By July 17, 2012Uncategorized

Last week, I talked about the general difference between OEM and aftermarket replacement parts and the issues that can arise when your body shop uses aftermarket parts to repair your vehicle. Using an aftermarket part to replace the original part on your car can cause serious issues not only to the way your car operates, but also with the safety of those in the vehicle. This week, I’ll go into a little more detail about differences between OEM and aftermarket parts and how they can affect your vehicle.
To start, an aftermarket part is any part for a vehicle that does not come from the vehicle’s manufacturer. The vast majority of independent shops (shops not operated by/aligned with any manufacturer, i.e. the shop at a Ford dealership) will use aftermarket parts if they have a relationship with an insurer. The number one reason that most shops will use aftermarket parts is price. Almost without fail, aftermarket parts are cheaper than the comparable OEM part. Unfortunately, most often, the old saying “you get what you pay for” is true when it comes to aftermarket parts.
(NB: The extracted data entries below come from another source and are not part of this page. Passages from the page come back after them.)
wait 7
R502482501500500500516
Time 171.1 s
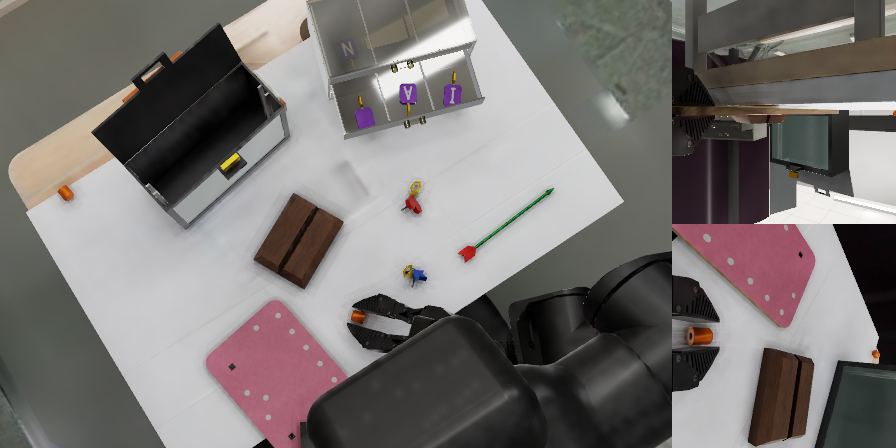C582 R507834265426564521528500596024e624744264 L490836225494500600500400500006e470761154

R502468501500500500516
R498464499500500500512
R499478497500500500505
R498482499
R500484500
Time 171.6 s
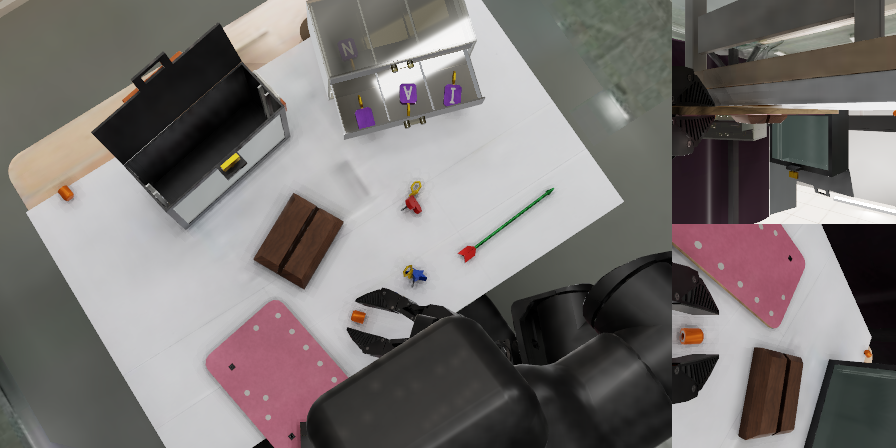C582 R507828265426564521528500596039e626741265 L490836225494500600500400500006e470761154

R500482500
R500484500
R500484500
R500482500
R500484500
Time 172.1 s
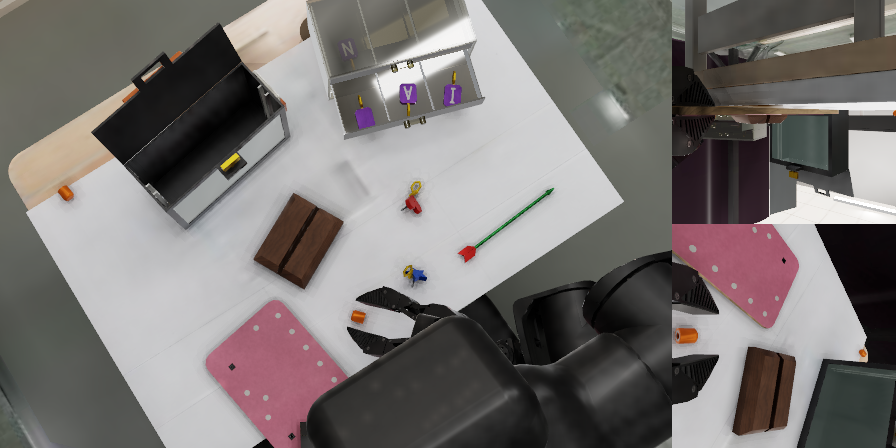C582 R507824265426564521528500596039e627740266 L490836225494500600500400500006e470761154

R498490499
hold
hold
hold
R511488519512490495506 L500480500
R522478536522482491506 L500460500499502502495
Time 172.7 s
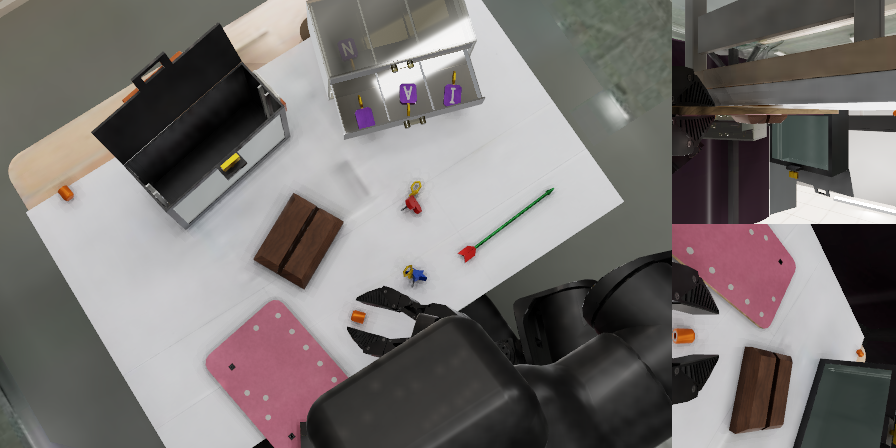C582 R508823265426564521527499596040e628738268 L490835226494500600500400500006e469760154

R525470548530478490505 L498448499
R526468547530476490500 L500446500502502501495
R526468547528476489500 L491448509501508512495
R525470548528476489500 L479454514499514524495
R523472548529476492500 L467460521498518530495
Usually, to get an aftermarket part that is of the same or similar quality to the original part, you would have to pay as much, if not more, than you would for an OEM part. Most body shops are not willing to pay the extra money to get a quality aftermarket part. After all, they’re using aftermarket parts to save money, not spend it. Studies done by various groups, including Ford Motor Company, have shown that aftermarket parts are inferior to OEM and can be a serious detriment to the effectiveness of the safety measures in your vehicle. Not only that, if you’re in another accident in your vehicle, the next time you go back in for repairs, your repair bill will likely be considerably higher than if you had used OEM parts. For more on this, check out this YouTube video about a study done by Ford:
In order to help you gain a better picture of the difference between OEM and aftermarket parts, I have to tell you a little more about OEM parts. OEM parts are parts that are made by the vehicle’s manufacturer. When you use an OEM replacement part, you are replacing the original part with a part direct from the manufacturer that is engineered to fit and perform exactly the same as the original. OEM parts offer a much more reliable repair than aftermarket parts. With an OEM part, you are assured of its quality. You know exactly what you are getting with an OEM part because it is exactly the same as the part you are replacing. This offers a certain peace of mind because you know what to expect from that part.
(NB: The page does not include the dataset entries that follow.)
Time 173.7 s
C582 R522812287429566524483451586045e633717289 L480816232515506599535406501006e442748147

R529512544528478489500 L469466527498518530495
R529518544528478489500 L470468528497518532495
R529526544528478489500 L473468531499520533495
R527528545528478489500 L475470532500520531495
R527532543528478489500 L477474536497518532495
If you want the assurances and peace of mind that quality can bring, you are better off going with OEM parts. Insist that your body shop use only OEM parts to repair you vehicle. Otherwise, they may try to cut corners to save themselves and the insurance companies money. OEM parts may have a slightly higher cost associated with them, but the question you have to ask is, “Is it worth the extra cost to be assured of your safety?” If it is, go with OEM parts.